Les indicateurs clés de performance (KPI) de maintenance sont des points de référence sur lesquels les entreprises s’appuient pour suivre les performances de leurs opérations de maintenance.
Les KPI de maintenance bien conçus peuvent donner aux responsables de maintenance une visibilité sur les processus de maintenance clés et contribuer à améliorer la gestion des actifs.
À mesure que les pratiques de maintenance modernes évoluent, passant de pratiques réactives obsolètes à des pratiques proactives plus modernes, les indicateurs clés de performance (KPI) de maintenance jouent un rôle crucial dans la mesure du succès. Par exemple, les plateformes modernes de maintenance prédictive tirent parti de l’intelligence artificielle (IA) et de l’Internet des objets (IdO) pour augmenter le temps moyen entre les pannes (MTBF), l’une des mesures les plus surveillées dans les entreprises de maintenance.
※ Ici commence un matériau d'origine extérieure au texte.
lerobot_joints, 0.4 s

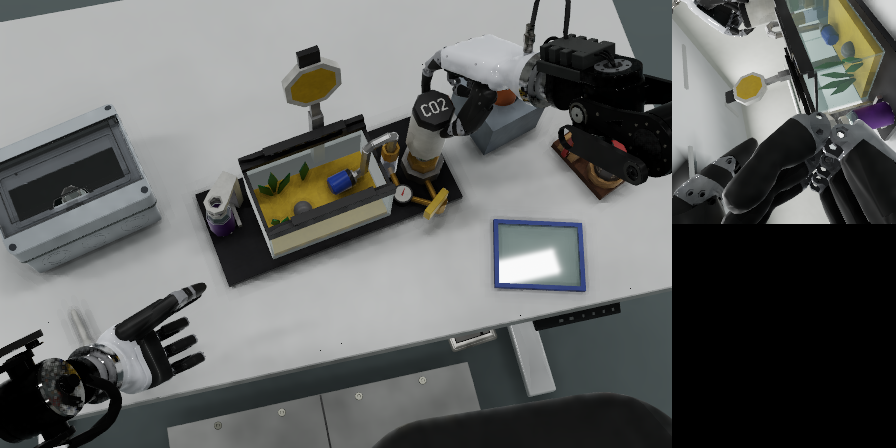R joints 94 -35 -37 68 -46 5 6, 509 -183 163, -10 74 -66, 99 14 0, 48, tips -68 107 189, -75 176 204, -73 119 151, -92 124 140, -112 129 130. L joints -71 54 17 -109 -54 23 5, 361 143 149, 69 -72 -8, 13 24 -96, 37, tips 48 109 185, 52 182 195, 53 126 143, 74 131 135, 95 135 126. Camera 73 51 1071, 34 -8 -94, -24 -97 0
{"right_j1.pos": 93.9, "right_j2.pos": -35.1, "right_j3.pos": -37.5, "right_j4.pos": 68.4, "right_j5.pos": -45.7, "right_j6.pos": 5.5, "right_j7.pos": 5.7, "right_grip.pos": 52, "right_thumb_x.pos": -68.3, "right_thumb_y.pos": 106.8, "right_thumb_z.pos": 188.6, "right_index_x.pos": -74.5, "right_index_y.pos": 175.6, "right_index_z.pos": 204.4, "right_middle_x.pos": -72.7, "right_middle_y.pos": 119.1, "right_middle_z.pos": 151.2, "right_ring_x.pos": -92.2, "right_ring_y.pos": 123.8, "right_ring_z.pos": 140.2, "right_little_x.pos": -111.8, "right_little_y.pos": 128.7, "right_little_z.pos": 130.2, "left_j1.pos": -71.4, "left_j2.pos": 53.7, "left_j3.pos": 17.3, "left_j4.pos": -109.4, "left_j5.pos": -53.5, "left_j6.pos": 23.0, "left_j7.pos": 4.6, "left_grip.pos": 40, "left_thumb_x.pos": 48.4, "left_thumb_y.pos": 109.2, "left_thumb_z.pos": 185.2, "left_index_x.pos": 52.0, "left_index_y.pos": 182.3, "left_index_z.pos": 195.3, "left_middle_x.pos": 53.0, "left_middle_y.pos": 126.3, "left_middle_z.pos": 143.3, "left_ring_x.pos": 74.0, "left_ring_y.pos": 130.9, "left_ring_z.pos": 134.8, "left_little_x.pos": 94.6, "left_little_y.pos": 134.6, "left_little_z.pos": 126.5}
Le suivi des indicateurs clés de performance (KPI) et des métriques de maintenance est devenu essentiel au succès des opérations de maintenance modernes, aidant les équipes de maintenance à maintenir la disponibilité et la prévisibilité des actifs critiques. Lorsque les actifs tombent en panne de manière inattendue, les entreprises peuvent faire face à une large gamme de problèmes, notamment des temps d’arrêt imprévus, des délais de réparation prolongés, une baisse de la valeur des actifs, une perte de temps de production et une augmentation des coûts de maintenance.
Par le passé, les entreprises s’appuyaient presque exclusivement sur la maintenance réactive, une approche de maintenance qui ne répare les actifs qu’en cas de panne. Aujourd’hui, les stratégies de maintenance se concentrent sur les tactiques de maintenance préventive et de maintenance prédictive. Ces approches sont souvent soutenues par un système de gestion de la maintenance assistée par ordinateur (GMAO) qui permet un contrôle de conformité en temps réel pour optimiser les opérations de maintenance.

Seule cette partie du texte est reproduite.